Signed-off-by: Terry Bowman <terry.bowman@amd.com>
Reviewed-by: Jonathan Cameron <Jonathan.Cameron@huawei.com>
---
 drivers/cxl/core/pci.c | 2 ++
 drivers/pci/pcie/aer.c | 5 +++--
 include/linux/aer.h    | 1 +
 3 files changed, 6 insertions(+), 2 deletions(-)

Comments

Ira Weiny Jan. 14, 2025, 11:26 p.m. UTC | #1
Terry Bowman wrote:
> The AER service driver enables PCIe Uncorrectable Internal Errors (UIE) and
> Correctable Internal errors (CIE) for CXL Root Ports.
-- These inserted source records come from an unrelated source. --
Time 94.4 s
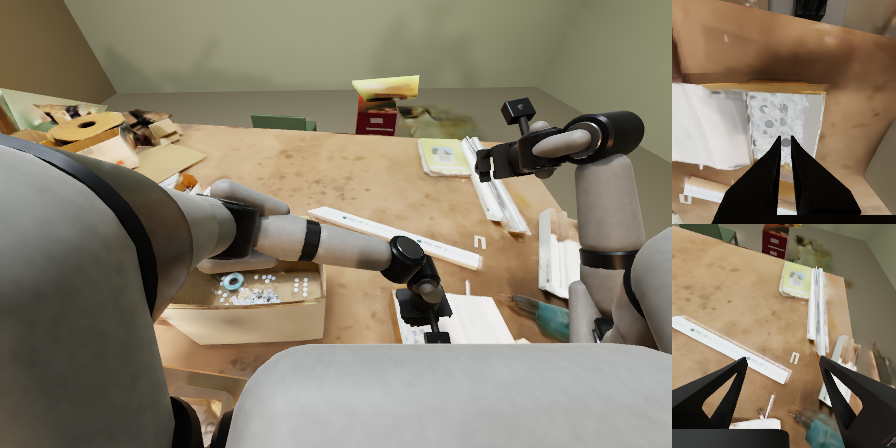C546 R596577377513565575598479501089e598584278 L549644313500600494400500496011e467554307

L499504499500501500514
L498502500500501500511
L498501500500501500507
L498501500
The UIE and CIE are
> used in reporting CXL Protocol Errors. The same UIE/CIE enablement is
> needed for CXL Upstream Switch Ports and CXL Downstream Switch Ports
> inorder to notify the associated Root Port and OS.[1]
> 
> Export the AER service driver's pci_aer_unmask_internal_errors() function
> to CXL namespace.
> 
> Remove the function's dependency on the CONFIG_PCIEAER_CXL kernel config
> because it is now an exported function.

This seems wrong to me.  As of this patch CXL_PCI requires PCIEAER_CXL for
the AER code to handle the errors which were just enabled.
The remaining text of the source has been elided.